I was inconsolable. I lost my mind. I was racked with the worst case of jealousy, which I had had no idea I was even capable of; I had not been a jealous person before this event and have never been so again. My sleep was absolutely destroyed--every night I had horrible nightmares about him being beyond my reach. My appetite disappeared and I shrank to a skeletal size zero. My friends set up a system to check on me, including a feeding schedule as if I were a baby."
"I am not exaggerating when I say that I did not draw breath for two years without also feeling the pain of this breakup.
Spurred by this utter confusion, my interest in sprituality reached an unprecedented peak. I think I was reading two or three books per week, searching for answers. Why did this hurt so much? How could i make i go away? What was it about me that made this happen? How can you stop loving someone just because they have ceased to love you? All the pain particular to my childhood--thinking I was unlovable, overly emotional, and probably stupid--resurfaced with a vengeance. The pain of today's broken heart brings back the pain of all broken hearts, beginning from the beginning. My mind rang around the clock with self-recrimination and shame, and i was terrified I would never be able to put my life back together. I was so afraid. I was so sad."
"[L]osing your love is like having your house and all your possesions destroyed by a tornado. In the morning you went to work and when you came home in the evening, everything you were certain about was gone. It's all rubble. And oddly, unlike a destroyed home that once was there and now is not, the person you lost still walks--intact, visible, perhaps only a desk or an email away. He is gone and yet he exists. It is a very strange sensation. It messes with your mind, and the only response that makes sense is to cry."
"I heard a voice (yes, I actually heard a voice) say, 'But nothing is happening.' In a flash my tears and tormented thoughts dried up completley. I looked around. It was true. Absolutely nothing was happening. It was as though someone had turned off a superloud television seet that had been on for so long that I had stopped noticing it. There was just silence. It was trash day in Austin and a girl was crying. A warm wind was blowing, some birds were flying overhead, and there were sounds of traffic in the distance. Nobody was taunting me. The happy couple wasn't parading about. My pathetic future was a made-up fantasy. Nothing was happening.
All the painful and horrendous things I was imagining were not present, and I realized suddenly and completely that it was my thoughts--and only my thoughts--that were tormenting me. If I stopped my thoughts, the pain stopped. And so it had. For about nine seconds. Then it all came flooding back, although from that moment on I understood one very, very important thing, perhaps the most important of all: learning to work with the pain f a broken heart was about learning to work with thoughts, not about changing any kind of reality. Because in reality, right this second, now, nothing in fact is happening."

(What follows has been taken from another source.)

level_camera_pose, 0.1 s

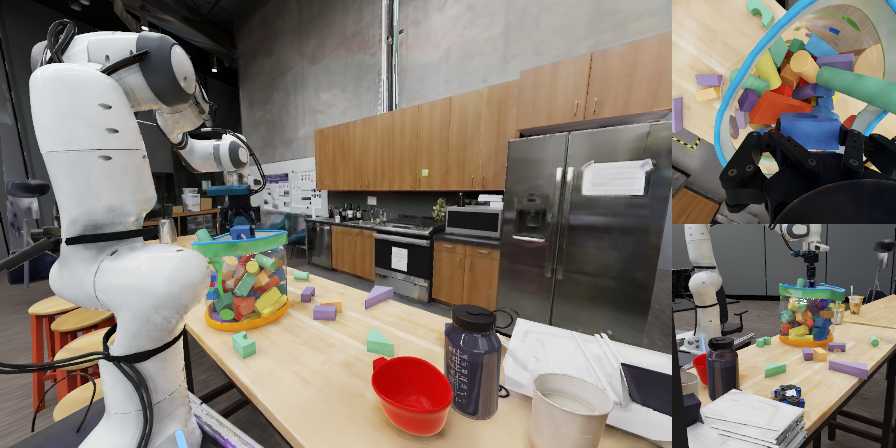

"It's impossible to believe that the world and its inhabitants could simply . . . go on, especially in the face of the enormity of your grief. Surprisingly, every single cliche that you have ever heard about lost love turns out to be true. You can't believe life around you goes on as before. You feel that you can't exist without this person. Life has lost its meaning. You've been sucked into a giant black hole from which you feel you can never escape. You are certain you will never love again. Songs, movies, and stories you may have branded as childish and sentimental, now capture your feelings perfectly. You never knew you could have such affinity for Celine Dion or Lifetime Television. It's pretty humbling."
"In fact, looking back on how vehemently you may have defended certain positions or raged against those who thought or acted differently from you can now seem a little embarrassing. It just doesn't matter. When your heart is broken, along with the pain, comes an unmistakable ability to know what matters and what doesn't. Only love matters, you think (and this, by the way, is true). And now, courtesy of your broken heart, you know it beyond a shadow of a doubt."
"A lot of people believe that by thinking positively and expecting good things to happen, you can make good things happen. Recently I spoke to my friend Stephen Mitchell, an internationally respected translator of the world's great wisdom texts, including the Tao Te Ching, the Bhagavad Gita, and The Book of Job. I asked him if in his lifelong study of the core teachings of all religions, he'd ever come across that idea. I wrote down what he said because it was so excellent and here it is: 'The teaching of every one of the great sacred texts is that control is an illusion. When you understand that ultimately you are not the doer, you can step back from yourself. That is the only path to serenity. In other words, letting go of the illusion of control--and realizing that you never had control in the first place--allows you to live in the most dazzlingly intelligent, beautiful, and kind reality that you could ever have imagined and beyond what you could've imagined.'"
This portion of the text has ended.